Data Visualization #14—Using python to create animated charts

In my previous post I noted that I would provide python code for the chart that is in the post. The chart was created using R statistical software, and the code for the python version can be found at the end of this post.

I find python a bit less intuitive than R but that’s most likely because I’ve been using R for a very long time and python for less long. There are reasons, I suppose, to favour one over the other, but for statistical analysis and data analysis I don’t necessarily see an advantage of one over the other. That being said, it is my sense that R does a better job of standardizing across various operating systems, which can be very helpful when you are a Linux user, as am I.

import numpy as np
import matplotlib.pyplot as plt
import networkx as nx
from matplotlib.animation import FuncAnimation 
plt.style.use('ggplot') # this is to make the plot look like an R ggplot

# a roulette array
roulette = np.append(np.array([0, 0]),np.arange(1, 37))
spins1000 = np.array(np.random.choice(roulette, size=(1000)))
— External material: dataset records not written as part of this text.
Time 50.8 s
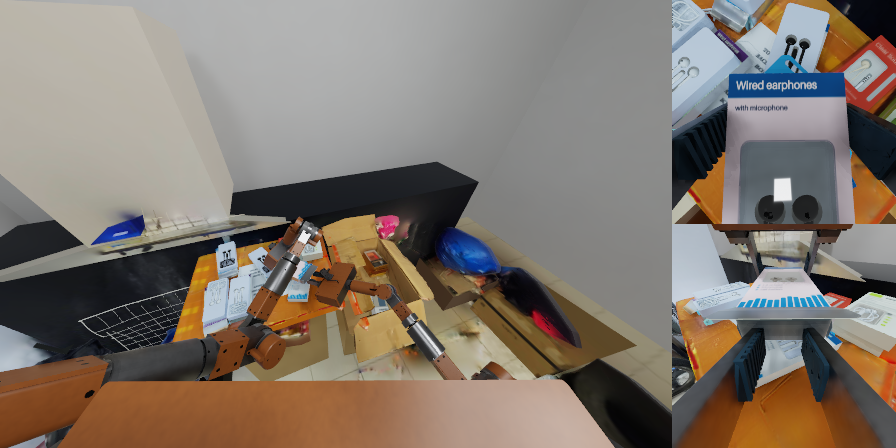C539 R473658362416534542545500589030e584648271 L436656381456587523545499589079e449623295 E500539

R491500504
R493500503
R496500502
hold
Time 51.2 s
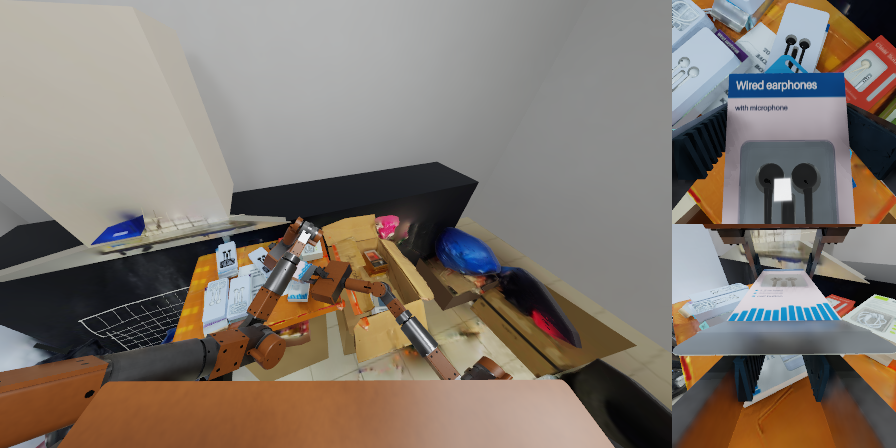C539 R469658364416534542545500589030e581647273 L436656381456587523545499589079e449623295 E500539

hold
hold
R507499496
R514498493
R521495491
# Define a cumulative mean function
def cum_mean(arr):
    cum_sum = np.cumsum(arr)
    return cum_sum / (np.arange(1, cum_sum.shape[0] + 1))     # as far as I can tell, matplotlib doesn't have a cumulative mean function; so I created one.


fig = plt.figure()
ax1 = fig.add_subplot(2, 1, 2)
ax2 = fig.add_subplot(2, 1, 1)
fig.tight_layout(pad=3.0)
fig.suptitle('Short-term Randomness versus Long-term Predictability', fontsize=14) 
ax2.set_xlabel('$n^th$ spin of roulette wheel')
ax2.set_ylabel('Value of $n^{th}$ spin')
ax2.set_xlim(0, 1000)
ax2.set_ylim(0, 37)

ax1.set_xlabel('$n^{th}$ spin of the roulette wheel')
ax1.set_ylabel('Cumulative mean of n spins')
ax1.set_xlim(0, 1000)
ax1.set_ylim(0, 37)

line, = ax1.plot([], [], lw=1.5)
scat, = ax2.plot([], [], 'o', markersize=2)

def init():
    line.set_data([], [])
    scat.set_data([], [])
    return line, scat,

def animate(i):
    x = np.linspace(0, 250, 250)
    y1 = cum_mean(spins1000)
    y2 = spins1000
    line.set_data(x[:i], y1[:i])
    scat.set_data(x[:i], y2[:i])
    return line, scat,

anim = FuncAnimation(fig, animate, init_func=init, frames=1000, interval=10, blit=True, save_count=1000)

plt.show()

anim.save('roullete_python.mp4') # saving as .mp4 because python creates massive gif files.

Data Visualization #13—Roulette and Temperature with R code

In the most recent post in my data visualization series I made an analogy between climate, weather and the spins of a roulette wheel that demonstrated that short-term randomness does not mean we can’t make accurate long-term predictions.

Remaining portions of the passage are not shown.